If only we had a data set that measured word frequency across the internet as we're getting more and more into AI being used... Maybe with a baseline from before 2021 for comparison... But no let's just stop measuring word frequency entirely because we can just assume what will happen and we're angry.

Reply View | 0 replies

charlieyu1 a year ago

Web before 2021 was still polluted by content farms. The articles were written by humans, but still, they were rubbish. Not compared to current rate of generation, but the web was already dominated by them.

Reply View 1 reply

devjab a year ago

Maybe, it if you’re studying the way humans use language you’re still getting human made data from rubbish.
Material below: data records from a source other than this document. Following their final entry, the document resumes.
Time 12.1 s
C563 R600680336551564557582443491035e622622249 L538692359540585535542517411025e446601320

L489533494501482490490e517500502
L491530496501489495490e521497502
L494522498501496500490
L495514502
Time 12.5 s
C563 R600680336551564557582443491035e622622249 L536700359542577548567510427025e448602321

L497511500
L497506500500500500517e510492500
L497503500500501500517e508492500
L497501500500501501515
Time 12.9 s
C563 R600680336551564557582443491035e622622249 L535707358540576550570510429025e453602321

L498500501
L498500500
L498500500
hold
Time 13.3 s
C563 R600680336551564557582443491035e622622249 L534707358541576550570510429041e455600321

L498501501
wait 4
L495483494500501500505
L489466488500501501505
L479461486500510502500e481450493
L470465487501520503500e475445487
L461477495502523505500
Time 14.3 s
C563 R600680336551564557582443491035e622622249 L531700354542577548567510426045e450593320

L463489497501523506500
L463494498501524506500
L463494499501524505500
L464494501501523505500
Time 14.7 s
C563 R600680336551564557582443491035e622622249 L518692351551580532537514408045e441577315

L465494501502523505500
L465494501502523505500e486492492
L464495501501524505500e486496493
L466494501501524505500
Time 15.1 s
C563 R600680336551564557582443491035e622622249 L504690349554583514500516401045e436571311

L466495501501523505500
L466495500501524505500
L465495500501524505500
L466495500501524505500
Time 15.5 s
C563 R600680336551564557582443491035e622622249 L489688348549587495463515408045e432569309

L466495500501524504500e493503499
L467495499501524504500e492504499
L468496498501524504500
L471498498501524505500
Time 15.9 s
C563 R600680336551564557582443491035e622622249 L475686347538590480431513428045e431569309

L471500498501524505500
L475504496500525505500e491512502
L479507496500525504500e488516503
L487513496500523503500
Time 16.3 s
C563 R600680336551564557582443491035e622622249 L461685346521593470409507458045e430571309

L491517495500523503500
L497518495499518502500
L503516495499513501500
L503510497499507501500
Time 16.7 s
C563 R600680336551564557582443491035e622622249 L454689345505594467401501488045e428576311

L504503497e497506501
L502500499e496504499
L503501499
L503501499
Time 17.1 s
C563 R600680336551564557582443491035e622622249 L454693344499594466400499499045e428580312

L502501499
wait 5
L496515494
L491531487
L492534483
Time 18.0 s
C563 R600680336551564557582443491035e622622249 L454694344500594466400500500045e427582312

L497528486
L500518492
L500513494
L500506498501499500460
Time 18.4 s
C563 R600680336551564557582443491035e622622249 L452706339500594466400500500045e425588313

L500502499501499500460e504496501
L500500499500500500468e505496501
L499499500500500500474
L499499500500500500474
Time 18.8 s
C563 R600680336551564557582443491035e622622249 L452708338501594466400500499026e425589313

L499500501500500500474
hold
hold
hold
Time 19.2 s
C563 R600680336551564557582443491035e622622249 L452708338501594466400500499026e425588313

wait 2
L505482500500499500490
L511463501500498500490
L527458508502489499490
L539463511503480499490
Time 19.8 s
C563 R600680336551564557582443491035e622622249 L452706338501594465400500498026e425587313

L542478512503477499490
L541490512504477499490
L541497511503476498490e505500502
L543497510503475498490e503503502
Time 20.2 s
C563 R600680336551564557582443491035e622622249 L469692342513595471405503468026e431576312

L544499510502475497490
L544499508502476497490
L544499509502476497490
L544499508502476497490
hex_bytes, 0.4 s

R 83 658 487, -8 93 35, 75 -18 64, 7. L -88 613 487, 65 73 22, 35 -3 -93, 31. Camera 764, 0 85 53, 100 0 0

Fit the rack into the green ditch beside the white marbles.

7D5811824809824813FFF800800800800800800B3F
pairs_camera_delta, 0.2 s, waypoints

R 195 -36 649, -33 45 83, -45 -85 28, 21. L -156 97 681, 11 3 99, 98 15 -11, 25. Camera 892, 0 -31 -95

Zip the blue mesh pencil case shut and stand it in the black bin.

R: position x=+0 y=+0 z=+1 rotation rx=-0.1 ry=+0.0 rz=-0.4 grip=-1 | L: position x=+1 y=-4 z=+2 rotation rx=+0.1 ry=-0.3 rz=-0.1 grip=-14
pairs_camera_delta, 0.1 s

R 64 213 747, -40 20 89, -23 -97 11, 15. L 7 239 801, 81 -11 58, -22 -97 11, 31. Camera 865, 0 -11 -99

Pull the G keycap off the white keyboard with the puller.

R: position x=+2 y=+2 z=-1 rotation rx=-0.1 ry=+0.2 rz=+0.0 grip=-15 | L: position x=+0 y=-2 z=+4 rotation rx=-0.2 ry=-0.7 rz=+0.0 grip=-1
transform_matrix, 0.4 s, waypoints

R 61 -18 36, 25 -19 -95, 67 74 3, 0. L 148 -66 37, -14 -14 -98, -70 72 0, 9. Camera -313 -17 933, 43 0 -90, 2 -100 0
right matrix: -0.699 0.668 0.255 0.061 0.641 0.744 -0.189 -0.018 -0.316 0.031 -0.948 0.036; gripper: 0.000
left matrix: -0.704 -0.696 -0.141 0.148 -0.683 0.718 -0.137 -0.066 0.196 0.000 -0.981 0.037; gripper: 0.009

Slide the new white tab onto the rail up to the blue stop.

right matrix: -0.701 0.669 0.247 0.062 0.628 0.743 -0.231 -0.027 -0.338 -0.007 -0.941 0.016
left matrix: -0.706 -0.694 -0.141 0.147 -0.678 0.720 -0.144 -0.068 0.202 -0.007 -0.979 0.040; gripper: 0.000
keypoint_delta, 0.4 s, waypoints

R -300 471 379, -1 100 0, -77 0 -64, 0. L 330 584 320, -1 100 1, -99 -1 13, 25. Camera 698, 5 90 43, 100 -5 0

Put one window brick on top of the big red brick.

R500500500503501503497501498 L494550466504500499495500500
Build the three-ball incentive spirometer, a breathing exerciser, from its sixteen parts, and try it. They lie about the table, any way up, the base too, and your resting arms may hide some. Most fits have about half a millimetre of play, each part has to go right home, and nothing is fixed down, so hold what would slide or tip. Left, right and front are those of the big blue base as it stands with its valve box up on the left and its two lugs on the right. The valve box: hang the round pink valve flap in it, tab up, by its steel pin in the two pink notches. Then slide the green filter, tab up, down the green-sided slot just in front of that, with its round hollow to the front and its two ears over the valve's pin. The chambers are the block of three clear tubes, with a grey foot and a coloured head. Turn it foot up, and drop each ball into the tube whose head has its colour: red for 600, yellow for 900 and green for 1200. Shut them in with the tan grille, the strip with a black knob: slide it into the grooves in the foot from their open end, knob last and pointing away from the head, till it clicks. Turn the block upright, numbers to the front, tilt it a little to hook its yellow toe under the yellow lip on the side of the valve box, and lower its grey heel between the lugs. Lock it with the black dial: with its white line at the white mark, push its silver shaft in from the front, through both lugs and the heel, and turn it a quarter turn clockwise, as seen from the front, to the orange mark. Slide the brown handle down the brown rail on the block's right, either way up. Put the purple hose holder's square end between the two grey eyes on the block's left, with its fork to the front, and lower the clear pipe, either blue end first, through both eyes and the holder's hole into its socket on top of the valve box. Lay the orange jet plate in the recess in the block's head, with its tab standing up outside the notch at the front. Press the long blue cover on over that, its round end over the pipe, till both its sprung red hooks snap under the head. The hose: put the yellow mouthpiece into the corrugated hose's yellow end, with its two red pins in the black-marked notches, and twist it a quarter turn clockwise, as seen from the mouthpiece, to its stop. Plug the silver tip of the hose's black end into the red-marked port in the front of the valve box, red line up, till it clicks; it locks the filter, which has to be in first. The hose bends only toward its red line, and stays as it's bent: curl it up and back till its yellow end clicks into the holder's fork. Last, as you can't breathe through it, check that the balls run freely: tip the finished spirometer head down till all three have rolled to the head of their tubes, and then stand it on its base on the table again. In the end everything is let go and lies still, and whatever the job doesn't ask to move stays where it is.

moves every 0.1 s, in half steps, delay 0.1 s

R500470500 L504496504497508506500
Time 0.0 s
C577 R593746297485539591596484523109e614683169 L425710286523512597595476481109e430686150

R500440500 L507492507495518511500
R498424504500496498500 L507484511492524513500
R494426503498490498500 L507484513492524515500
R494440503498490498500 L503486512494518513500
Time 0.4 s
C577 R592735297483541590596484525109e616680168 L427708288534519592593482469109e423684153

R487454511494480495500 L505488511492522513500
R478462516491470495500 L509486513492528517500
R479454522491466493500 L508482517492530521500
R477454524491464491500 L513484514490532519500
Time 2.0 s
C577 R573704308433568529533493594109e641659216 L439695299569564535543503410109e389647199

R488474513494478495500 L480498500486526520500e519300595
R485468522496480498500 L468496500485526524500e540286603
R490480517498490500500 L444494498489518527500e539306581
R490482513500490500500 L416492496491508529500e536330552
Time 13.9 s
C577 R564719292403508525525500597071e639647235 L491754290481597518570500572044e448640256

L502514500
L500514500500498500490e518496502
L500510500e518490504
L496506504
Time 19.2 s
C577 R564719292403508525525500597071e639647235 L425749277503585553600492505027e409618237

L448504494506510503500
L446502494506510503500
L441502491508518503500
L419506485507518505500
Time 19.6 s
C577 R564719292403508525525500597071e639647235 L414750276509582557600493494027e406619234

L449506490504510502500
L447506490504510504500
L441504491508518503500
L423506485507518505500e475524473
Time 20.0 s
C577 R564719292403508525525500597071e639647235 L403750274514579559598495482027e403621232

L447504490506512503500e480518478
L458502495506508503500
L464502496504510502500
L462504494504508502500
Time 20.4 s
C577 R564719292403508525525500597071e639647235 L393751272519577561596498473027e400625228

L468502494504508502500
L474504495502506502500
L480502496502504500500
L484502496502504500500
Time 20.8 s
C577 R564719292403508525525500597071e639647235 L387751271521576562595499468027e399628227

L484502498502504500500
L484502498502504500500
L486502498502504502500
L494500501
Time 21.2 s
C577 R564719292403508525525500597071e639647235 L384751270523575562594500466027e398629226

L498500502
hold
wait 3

There isn’t any value in AI generated content is what you’re cataloging is human language.

Reply View | 0 replies

altcognito a year ago

It might be fun to collect the same data if not for any other reason than to note the changes but adding the caveat that it doesn’t represent human output.

Might even change the tool name.

Reply View 2 replies

jpjoi a year ago

The point was it’s getting harder and harder to do that as things get locked down or go behind a massive paywall to either profit off of or avoid being used in generative AI. The places where previous versions got data is impossible to gather from anymore so the dataset you would collect would be completely different, which (might) cause weird skewing.

Reply View | 1 reply
- oneeyedpigeon a year ago
  
  But that would always be the case. Twitter will not last forever; heck, it may not even be long before an open alternative like Bluesky competes with it. Would be interesting to know what percentage of the original mined data was from Twitter.
  
  Reply View | 0 replies

jadayesnaamsi a year ago

The year 2021 is to wordfreq what 1945 was to carbon carbon-14 dating.

I guess the same way the scientists had to account for the bomb pulse in order to provide accurate carbon-14 dating, wordfreq would need a magic way to account for non human content.

Saying magic, because unfortunately it was much easier to detect nuclear testing in the atmosphere than to it will be to detect AI-generated content.